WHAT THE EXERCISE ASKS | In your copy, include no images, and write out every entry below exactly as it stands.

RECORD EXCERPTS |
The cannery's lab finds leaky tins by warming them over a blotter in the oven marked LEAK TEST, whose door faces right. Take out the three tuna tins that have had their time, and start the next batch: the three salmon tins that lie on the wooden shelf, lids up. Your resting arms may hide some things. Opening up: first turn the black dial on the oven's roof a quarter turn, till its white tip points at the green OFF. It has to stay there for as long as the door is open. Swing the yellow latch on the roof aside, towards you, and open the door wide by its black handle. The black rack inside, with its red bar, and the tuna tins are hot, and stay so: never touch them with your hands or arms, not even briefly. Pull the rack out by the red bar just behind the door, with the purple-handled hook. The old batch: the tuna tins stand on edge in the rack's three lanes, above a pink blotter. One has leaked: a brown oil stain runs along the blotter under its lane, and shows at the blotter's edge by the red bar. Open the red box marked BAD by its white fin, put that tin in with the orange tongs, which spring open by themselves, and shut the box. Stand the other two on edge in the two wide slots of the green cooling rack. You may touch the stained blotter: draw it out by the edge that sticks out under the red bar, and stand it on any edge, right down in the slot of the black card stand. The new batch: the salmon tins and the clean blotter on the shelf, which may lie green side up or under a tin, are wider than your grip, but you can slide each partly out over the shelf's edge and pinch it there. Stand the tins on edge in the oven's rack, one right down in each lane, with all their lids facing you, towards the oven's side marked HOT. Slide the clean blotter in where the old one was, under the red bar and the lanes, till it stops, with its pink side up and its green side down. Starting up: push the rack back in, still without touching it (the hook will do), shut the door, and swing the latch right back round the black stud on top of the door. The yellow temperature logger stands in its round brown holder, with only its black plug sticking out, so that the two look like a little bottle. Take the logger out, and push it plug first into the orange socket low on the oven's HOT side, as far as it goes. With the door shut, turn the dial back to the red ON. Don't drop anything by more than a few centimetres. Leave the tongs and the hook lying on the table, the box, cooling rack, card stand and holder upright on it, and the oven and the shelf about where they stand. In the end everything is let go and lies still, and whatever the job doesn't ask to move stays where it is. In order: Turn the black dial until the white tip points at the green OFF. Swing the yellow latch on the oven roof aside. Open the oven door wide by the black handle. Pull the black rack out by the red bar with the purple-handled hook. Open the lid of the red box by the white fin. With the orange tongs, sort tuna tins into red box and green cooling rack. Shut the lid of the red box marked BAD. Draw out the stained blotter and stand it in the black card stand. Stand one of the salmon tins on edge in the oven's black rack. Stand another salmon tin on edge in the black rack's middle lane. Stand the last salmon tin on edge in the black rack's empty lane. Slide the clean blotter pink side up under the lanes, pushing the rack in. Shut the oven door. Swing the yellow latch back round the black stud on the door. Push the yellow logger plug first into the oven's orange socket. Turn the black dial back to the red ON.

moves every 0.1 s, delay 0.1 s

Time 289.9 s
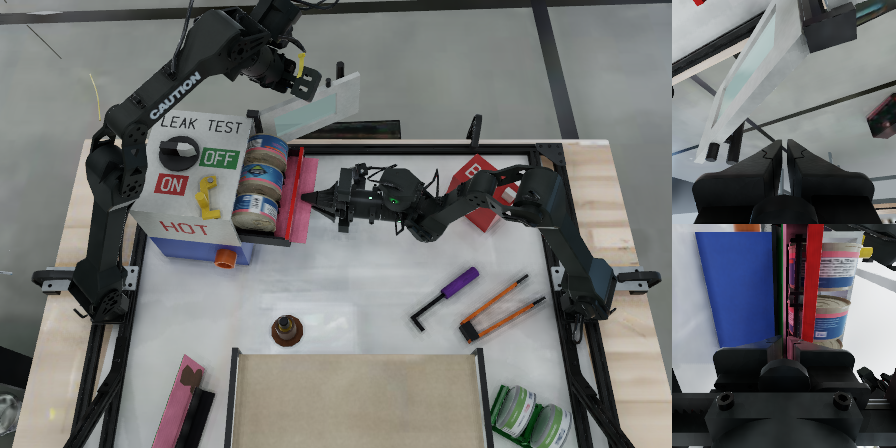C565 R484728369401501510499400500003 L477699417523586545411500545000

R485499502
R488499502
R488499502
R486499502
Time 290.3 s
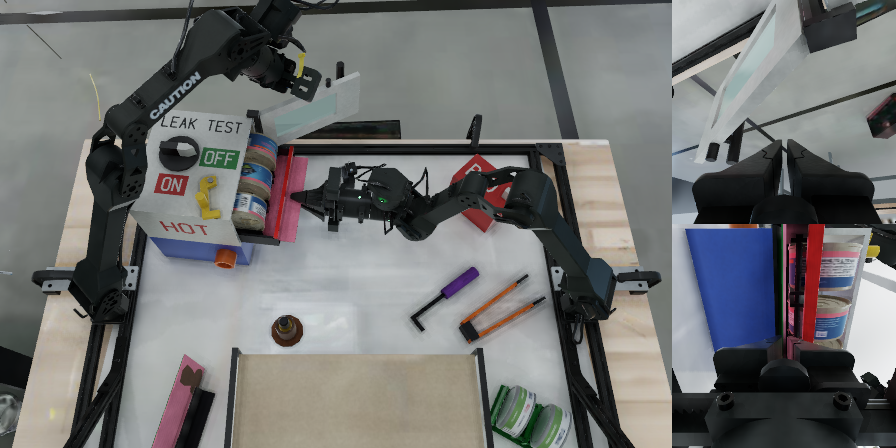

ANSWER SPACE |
The cannery's lab finds leaky tins by warming them over a blotter in the oven marked LEAK TEST, whose door faces right. Take out the three tuna tins that have had their time, and start the next batch: the three salmon tins that lie on the wooden shelf, lids up. Your resting arms may hide some things. Opening up: first turn the black dial on the oven's roof a quarter turn, till its white tip points at the green OFF. It has to stay there for as long as the door is open. Swing the yellow latch on the roof aside, towards you, and open the door wide by its black handle. The black rack inside, with its red bar, and the tuna tins are hot, and stay so: never touch them with your hands or arms, not even briefly. Pull the rack out by the red bar just behind the door, with the purple-handled hook. The old batch: the tuna tins stand on edge in the rack's three lanes, above a pink blotter. One has leaked: a brown oil stain runs along the blotter under its lane, and shows at the blotter's edge by the red bar. Open the red box marked BAD by its white fin, put that tin in with the orange tongs, which spring open by themselves, and shut the box. Stand the other two on edge in the two wide slots of the green cooling rack. You may touch the stained blotter: draw it out by the edge that sticks out under the red bar, and stand it on any edge, right down in the slot of the black card stand. The new batch: the salmon tins and the clean blotter on the shelf, which may lie green side up or under a tin, are wider than your grip, but you can slide each partly out over the shelf's edge and pinch it there. Stand the tins on edge in the oven's rack, one right down in each lane, with all their lids facing you, towards the oven's side marked HOT. Slide the clean blotter in where the old one was, under the red bar and the lanes, till it stops, with its pink side up and its green side down. Starting up: push the rack back in, still without touching it (the hook will do), shut the door, and swing the latch right back round the black stud on top of the door. The yellow temperature logger stands in its round brown holder, with only its black plug sticking out, so that the two look like a little bottle. Take the logger out, and push it plug first into the orange socket low on the oven's HOT side, as far as it goes. With the door shut, turn the dial back to the red ON. Don't drop anything by more than a few centimetres. Leave the tongs and the hook lying on the table, the box, cooling rack, card stand and holder upright on it, and the oven and the shelf about where they stand. In the end everything is let go and lies still, and whatever the job doesn't ask to move stays where it is. In order: Turn the black dial until the white tip points at the green OFF. Swing the yellow latch on the oven roof aside. Open the oven door wide by the black handle. Pull the black rack out by the red bar with the purple-handled hook. Open the lid of the red box by the white fin. With the orange tongs, sort tuna tins into red box and green cooling rack. Shut the lid of the red box marked BAD. Draw out the stained blotter and stand it in the black card stand. Stand one of the salmon tins on edge in the oven's black rack. Stand another salmon tin on edge in the black rack's middle lane. Stand the last salmon tin on edge in the black rack's empty lane. Slide the clean blotter pink side up under the lanes, pushing the rack in. Shut the oven door. Swing the yellow latch back round the black stud on the door. Push the yellow logger plug first into the oven's orange socket. Turn the black dial back to the red ON.

moves every 0.1 s, delay 0.1 s

Time 289.9 s
C565 R484728369401501510499400500003 L477699417523586545411500545000

R485499502
R488499502
R488499502
R486499502
Time 290.3 s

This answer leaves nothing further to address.